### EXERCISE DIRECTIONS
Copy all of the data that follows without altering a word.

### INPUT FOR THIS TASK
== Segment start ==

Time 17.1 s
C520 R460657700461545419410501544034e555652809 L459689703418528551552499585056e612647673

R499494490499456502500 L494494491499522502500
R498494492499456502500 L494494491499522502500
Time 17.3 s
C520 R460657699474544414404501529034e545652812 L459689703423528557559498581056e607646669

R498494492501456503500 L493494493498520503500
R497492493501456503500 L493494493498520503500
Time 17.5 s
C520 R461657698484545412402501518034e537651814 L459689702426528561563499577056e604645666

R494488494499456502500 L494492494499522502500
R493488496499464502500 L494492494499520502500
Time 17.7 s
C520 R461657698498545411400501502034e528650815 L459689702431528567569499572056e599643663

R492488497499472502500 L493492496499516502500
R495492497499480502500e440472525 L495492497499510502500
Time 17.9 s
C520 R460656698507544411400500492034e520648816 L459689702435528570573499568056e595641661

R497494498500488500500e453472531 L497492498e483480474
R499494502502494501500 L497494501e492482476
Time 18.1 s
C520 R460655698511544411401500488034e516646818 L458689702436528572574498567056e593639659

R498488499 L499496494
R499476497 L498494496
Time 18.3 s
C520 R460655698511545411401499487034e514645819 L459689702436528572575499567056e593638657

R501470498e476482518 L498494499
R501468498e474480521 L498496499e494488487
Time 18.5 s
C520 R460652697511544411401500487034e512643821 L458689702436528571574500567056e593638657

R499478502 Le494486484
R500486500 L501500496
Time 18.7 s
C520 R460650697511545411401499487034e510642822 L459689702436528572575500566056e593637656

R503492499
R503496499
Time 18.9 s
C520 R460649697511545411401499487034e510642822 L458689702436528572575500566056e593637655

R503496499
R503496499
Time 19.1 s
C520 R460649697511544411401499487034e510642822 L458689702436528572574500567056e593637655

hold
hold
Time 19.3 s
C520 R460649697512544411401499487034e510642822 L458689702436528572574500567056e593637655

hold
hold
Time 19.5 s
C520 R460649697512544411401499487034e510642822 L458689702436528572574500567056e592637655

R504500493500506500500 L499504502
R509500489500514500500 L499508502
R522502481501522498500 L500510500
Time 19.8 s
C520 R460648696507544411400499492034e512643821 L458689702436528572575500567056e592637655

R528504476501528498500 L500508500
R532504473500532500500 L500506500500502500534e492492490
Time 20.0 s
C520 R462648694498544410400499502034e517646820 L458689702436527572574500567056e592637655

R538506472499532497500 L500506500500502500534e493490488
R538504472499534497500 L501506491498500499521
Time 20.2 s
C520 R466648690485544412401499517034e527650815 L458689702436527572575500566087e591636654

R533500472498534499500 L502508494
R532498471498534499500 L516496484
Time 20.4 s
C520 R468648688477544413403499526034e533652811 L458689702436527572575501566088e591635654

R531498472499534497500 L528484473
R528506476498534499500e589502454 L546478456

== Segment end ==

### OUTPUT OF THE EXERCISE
Time 17.1 s
C520 R460657700461545419410501544034e555652809 L459689703418528551552499585056e612647673

R499494490499456502500 L494494491499522502500
R498494492499456502500 L494494491499522502500
Time 17.3 s
C520 R460657699474544414404501529034e545652812 L459689703423528557559498581056e607646669

R498494492501456503500 L493494493498520503500
R497492493501456503500 L493494493498520503500
Time 17.5 s
C520 R461657698484545412402501518034e537651814 L459689702426528561563499577056e604645666

R494488494499456502500 L494492494499522502500
R493488496499464502500 L494492494499520502500
Time 17.7 s
C520 R461657698498545411400501502034e528650815 L459689702431528567569499572056e599643663

R492488497499472502500 L493492496499516502500
R495492497499480502500e440472525 L495492497499510502500
Time 17.9 s
C520 R460656698507544411400500492034e520648816 L459689702435528570573499568056e595641661

R497494498500488500500e453472531 L497492498e483480474
R499494502502494501500 L497494501e492482476
Time 18.1 s
C520 R460655698511544411401500488034e516646818 L458689702436528572574498567056e593639659

R498488499 L499496494
R499476497 L498494496
Time 18.3 s
C520 R460655698511545411401499487034e514645819 L459689702436528572575499567056e593638657

R501470498e476482518 L498494499
R501468498e474480521 L498496499e494488487
Time 18.5 s
C520 R460652697511544411401500487034e512643821 L458689702436528571574500567056e593638657

R499478502 Le494486484
R500486500 L501500496
Time 18.7 s
C520 R460650697511545411401499487034e510642822 L459689702436528572575500566056e593637656

R503492499
R503496499
Time 18.9 s
C520 R460649697511545411401499487034e510642822 L458689702436528572575500566056e593637655

R503496499
R503496499
Time 19.1 s
C520 R460649697511544411401499487034e510642822 L458689702436528572574500567056e593637655

hold
hold
Time 19.3 s
C520 R460649697512544411401499487034e510642822 L458689702436528572574500567056e593637655

hold
hold
Time 19.5 s
C520 R460649697512544411401499487034e510642822 L458689702436528572574500567056e592637655

R504500493500506500500 L499504502
R509500489500514500500 L499508502
R522502481501522498500 L500510500
Time 19.8 s
C520 R460648696507544411400499492034e512643821 L458689702436528572575500567056e592637655

R528504476501528498500 L500508500
R532504473500532500500 L500506500500502500534e492492490
Time 20.0 s
C520 R462648694498544410400499502034e517646820 L458689702436527572574500567056e592637655

R538506472499532497500 L500506500500502500534e493490488
R538504472499534497500 L501506491498500499521
Time 20.2 s
C520 R466648690485544412401499517034e527650815 L458689702436527572575500566087e591636654

R533500472498534499500 L502508494
R532498471498534499500 L516496484
Time 20.4 s
C520 R468648688477544413403499526034e533652811 L458689702436527572575501566088e591635654

R531498472499534497500 L528484473
R528506476498534499500e589502454 L546478456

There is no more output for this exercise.